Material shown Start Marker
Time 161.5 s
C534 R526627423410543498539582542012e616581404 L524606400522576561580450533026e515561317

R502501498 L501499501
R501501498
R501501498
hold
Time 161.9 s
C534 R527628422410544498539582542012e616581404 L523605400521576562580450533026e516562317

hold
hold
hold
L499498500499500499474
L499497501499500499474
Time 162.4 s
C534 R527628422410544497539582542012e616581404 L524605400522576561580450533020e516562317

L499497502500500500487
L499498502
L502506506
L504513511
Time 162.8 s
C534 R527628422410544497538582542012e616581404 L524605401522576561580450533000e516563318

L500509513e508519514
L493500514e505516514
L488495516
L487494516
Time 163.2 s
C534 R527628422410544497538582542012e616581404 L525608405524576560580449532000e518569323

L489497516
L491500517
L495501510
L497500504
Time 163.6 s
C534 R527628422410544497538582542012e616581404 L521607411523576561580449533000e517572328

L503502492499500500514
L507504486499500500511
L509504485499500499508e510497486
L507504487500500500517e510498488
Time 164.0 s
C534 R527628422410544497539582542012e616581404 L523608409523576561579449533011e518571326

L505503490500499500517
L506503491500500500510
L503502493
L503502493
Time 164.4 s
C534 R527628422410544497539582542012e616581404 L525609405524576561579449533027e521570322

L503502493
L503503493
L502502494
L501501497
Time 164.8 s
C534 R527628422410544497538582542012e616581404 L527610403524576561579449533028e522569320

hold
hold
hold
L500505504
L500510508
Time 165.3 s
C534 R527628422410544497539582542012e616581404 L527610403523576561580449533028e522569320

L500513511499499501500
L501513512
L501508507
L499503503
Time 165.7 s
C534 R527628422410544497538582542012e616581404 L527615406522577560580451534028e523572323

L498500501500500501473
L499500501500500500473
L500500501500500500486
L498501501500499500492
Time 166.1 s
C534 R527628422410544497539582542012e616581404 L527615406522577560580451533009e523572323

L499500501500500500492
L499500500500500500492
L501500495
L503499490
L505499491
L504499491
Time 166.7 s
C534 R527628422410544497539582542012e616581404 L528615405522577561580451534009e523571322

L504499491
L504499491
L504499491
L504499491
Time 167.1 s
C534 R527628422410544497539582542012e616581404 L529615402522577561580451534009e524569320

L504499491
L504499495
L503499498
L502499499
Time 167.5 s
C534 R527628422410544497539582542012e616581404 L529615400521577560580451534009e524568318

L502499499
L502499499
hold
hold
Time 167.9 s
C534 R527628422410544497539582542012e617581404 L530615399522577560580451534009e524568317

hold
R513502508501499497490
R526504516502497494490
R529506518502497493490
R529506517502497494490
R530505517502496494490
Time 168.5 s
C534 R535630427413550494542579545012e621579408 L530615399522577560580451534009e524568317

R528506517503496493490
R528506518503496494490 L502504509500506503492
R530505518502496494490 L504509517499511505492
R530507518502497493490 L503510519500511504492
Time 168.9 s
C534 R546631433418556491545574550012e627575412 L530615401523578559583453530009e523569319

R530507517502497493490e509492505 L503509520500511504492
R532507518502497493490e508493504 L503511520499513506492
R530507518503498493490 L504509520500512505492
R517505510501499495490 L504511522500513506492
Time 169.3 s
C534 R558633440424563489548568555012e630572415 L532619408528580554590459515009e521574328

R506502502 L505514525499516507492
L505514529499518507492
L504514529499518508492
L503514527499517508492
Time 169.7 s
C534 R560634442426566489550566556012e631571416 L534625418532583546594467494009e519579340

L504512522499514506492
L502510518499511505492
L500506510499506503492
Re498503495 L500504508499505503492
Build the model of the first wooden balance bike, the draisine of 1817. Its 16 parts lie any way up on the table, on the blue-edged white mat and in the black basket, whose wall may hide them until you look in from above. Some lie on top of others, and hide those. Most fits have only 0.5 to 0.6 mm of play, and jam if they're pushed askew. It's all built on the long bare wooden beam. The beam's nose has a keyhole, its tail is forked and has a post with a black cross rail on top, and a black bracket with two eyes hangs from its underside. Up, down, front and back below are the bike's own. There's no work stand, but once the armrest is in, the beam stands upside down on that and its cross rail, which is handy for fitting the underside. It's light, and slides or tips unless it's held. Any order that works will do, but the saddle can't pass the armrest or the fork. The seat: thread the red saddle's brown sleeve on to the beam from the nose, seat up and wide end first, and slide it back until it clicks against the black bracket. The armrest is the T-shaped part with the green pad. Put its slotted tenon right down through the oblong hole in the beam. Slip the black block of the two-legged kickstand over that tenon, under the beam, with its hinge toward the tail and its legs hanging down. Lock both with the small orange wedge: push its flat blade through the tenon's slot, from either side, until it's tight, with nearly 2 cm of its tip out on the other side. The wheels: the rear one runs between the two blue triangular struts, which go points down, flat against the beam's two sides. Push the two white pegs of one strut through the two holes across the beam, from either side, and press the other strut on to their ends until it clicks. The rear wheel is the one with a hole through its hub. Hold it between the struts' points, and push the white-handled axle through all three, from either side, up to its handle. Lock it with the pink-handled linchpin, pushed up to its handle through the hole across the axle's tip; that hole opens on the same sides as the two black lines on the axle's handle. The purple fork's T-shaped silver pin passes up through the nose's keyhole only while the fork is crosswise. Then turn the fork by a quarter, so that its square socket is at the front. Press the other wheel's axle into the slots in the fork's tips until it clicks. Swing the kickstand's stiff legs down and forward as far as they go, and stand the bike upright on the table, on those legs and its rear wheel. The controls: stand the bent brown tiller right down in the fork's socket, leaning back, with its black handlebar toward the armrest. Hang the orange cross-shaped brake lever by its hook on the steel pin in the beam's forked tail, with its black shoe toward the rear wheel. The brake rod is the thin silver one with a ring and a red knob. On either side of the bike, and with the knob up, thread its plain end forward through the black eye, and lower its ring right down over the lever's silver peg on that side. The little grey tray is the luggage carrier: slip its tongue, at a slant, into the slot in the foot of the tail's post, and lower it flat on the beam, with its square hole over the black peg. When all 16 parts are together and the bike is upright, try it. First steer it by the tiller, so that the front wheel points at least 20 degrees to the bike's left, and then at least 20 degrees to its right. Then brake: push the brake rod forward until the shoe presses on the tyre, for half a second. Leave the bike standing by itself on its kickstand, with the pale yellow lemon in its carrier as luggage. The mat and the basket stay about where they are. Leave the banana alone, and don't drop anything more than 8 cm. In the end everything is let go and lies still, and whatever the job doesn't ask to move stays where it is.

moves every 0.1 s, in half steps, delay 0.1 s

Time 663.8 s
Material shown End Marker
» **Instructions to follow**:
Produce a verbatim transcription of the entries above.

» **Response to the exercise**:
Time 161.5 s
C534 R526627423410543498539582542012e616581404 L524606400522576561580450533026e515561317

R502501498 L501499501
R501501498
R501501498
hold
Time 161.9 s
C534 R527628422410544498539582542012e616581404 L523605400521576562580450533026e516562317

hold
hold
hold
L499498500499500499474
L499497501499500499474
Time 162.4 s
C534 R527628422410544497539582542012e616581404 L524605400522576561580450533020e516562317

L499497502500500500487
L499498502
L502506506
L504513511
Time 162.8 s
C534 R527628422410544497538582542012e616581404 L524605401522576561580450533000e516563318

L500509513e508519514
L493500514e505516514
L488495516
L487494516
Time 163.2 s
C534 R527628422410544497538582542012e616581404 L525608405524576560580449532000e518569323

L489497516
L491500517
L495501510
L497500504
Time 163.6 s
C534 R527628422410544497538582542012e616581404 L521607411523576561580449533000e517572328

L503502492499500500514
L507504486499500500511
L509504485499500499508e510497486
L507504487500500500517e510498488
Time 164.0 s
C534 R527628422410544497539582542012e616581404 L523608409523576561579449533011e518571326

L505503490500499500517
L506503491500500500510
L503502493
L503502493
Time 164.4 s
C534 R527628422410544497539582542012e616581404 L525609405524576561579449533027e521570322

L503502493
L503503493
L502502494
L501501497
Time 164.8 s
C534 R527628422410544497538582542012e616581404 L527610403524576561579449533028e522569320

hold
hold
hold
L500505504
L500510508
Time 165.3 s
C534 R527628422410544497539582542012e616581404 L527610403523576561580449533028e522569320

L500513511499499501500
L501513512
L501508507
L499503503
Time 165.7 s
C534 R527628422410544497538582542012e616581404 L527615406522577560580451534028e523572323

L498500501500500501473
L499500501500500500473
L500500501500500500486
L498501501500499500492
Time 166.1 s
C534 R527628422410544497539582542012e616581404 L527615406522577560580451533009e523572323

L499500501500500500492
L499500500500500500492
L501500495
L503499490
L505499491
L504499491
Time 166.7 s
C534 R527628422410544497539582542012e616581404 L528615405522577561580451534009e523571322

L504499491
L504499491
L504499491
L504499491
Time 167.1 s
C534 R527628422410544497539582542012e616581404 L529615402522577561580451534009e524569320

L504499491
L504499495
L503499498
L502499499
Time 167.5 s
C534 R527628422410544497539582542012e616581404 L529615400521577560580451534009e524568318

L502499499
L502499499
hold
hold
Time 167.9 s
C534 R527628422410544497539582542012e617581404 L530615399522577560580451534009e524568317

hold
R513502508501499497490
R526504516502497494490
R529506518502497493490
R529506517502497494490
R530505517502496494490
Time 168.5 s
C534 R535630427413550494542579545012e621579408 L530615399522577560580451534009e524568317

R528506517503496493490
R528506518503496494490 L502504509500506503492
R530505518502496494490 L504509517499511505492
R530507518502497493490 L503510519500511504492
Time 168.9 s
C534 R546631433418556491545574550012e627575412 L530615401523578559583453530009e523569319

R530507517502497493490e509492505 L503509520500511504492
R532507518502497493490e508493504 L503511520499513506492
R530507518503498493490 L504509520500512505492
R517505510501499495490 L504511522500513506492
Time 169.3 s
C534 R558633440424563489548568555012e630572415 L532619408528580554590459515009e521574328

R506502502 L505514525499516507492
L505514529499518507492
L504514529499518508492
L503514527499517508492
Time 169.7 s
C534 R560634442426566489550566556012e631571416 L534625418532583546594467494009e519579340

L504512522499514506492
L502510518499511505492
L500506510499506503492
Re498503495 L500504508499505503492
Build the model of the first wooden balance bike, the draisine of 1817. Its 16 parts lie any way up on the table, on the blue-edged white mat and in the black basket, whose wall may hide them until you look in from above. Some lie on top of others, and hide those. Most fits have only 0.5 to 0.6 mm of play, and jam if they're pushed askew. It's all built on the long bare wooden beam. The beam's nose has a keyhole, its tail is forked and has a post with a black cross rail on top, and a black bracket with two eyes hangs from its underside. Up, down, front and back below are the bike's own. There's no work stand, but once the armrest is in, the beam stands upside down on that and its cross rail, which is handy for fitting the underside. It's light, and slides or tips unless it's held. Any order that works will do, but the saddle can't pass the armrest or the fork. The seat: thread the red saddle's brown sleeve on to the beam from the nose, seat up and wide end first, and slide it back until it clicks against the black bracket. The armrest is the T-shaped part with the green pad. Put its slotted tenon right down through the oblong hole in the beam. Slip the black block of the two-legged kickstand over that tenon, under the beam, with its hinge toward the tail and its legs hanging down. Lock both with the small orange wedge: push its flat blade through the tenon's slot, from either side, until it's tight, with nearly 2 cm of its tip out on the other side. The wheels: the rear one runs between the two blue triangular struts, which go points down, flat against the beam's two sides. Push the two white pegs of one strut through the two holes across the beam, from either side, and press the other strut on to their ends until it clicks. The rear wheel is the one with a hole through its hub. Hold it between the struts' points, and push the white-handled axle through all three, from either side, up to its handle. Lock it with the pink-handled linchpin, pushed up to its handle through the hole across the axle's tip; that hole opens on the same sides as the two black lines on the axle's handle. The purple fork's T-shaped silver pin passes up through the nose's keyhole only while the fork is crosswise. Then turn the fork by a quarter, so that its square socket is at the front. Press the other wheel's axle into the slots in the fork's tips until it clicks. Swing the kickstand's stiff legs down and forward as far as they go, and stand the bike upright on the table, on those legs and its rear wheel. The controls: stand the bent brown tiller right down in the fork's socket, leaning back, with its black handlebar toward the armrest. Hang the orange cross-shaped brake lever by its hook on the steel pin in the beam's forked tail, with its black shoe toward the rear wheel. The brake rod is the thin silver one with a ring and a red knob. On either side of the bike, and with the knob up, thread its plain end forward through the black eye, and lower its ring right down over the lever's silver peg on that side. The little grey tray is the luggage carrier: slip its tongue, at a slant, into the slot in the foot of the tail's post, and lower it flat on the beam, with its square hole over the black peg. When all 16 parts are together and the bike is upright, try it. First steer it by the tiller, so that the front wheel points at least 20 degrees to the bike's left, and then at least 20 degrees to its right. Then brake: push the brake rod forward until the shoe presses on the tyre, for half a second. Leave the bike standing by itself on its kickstand, with the pale yellow lemon in its carrier as luggage. The mat and the basket stay about where they are. Leave the banana alone, and don't drop anything more than 8 cm. In the end everything is let go and lies still, and whatever the job doesn't ask to move stays where it is.

moves every 0.1 s, in half steps, delay 0.1 s

Time 663.8 s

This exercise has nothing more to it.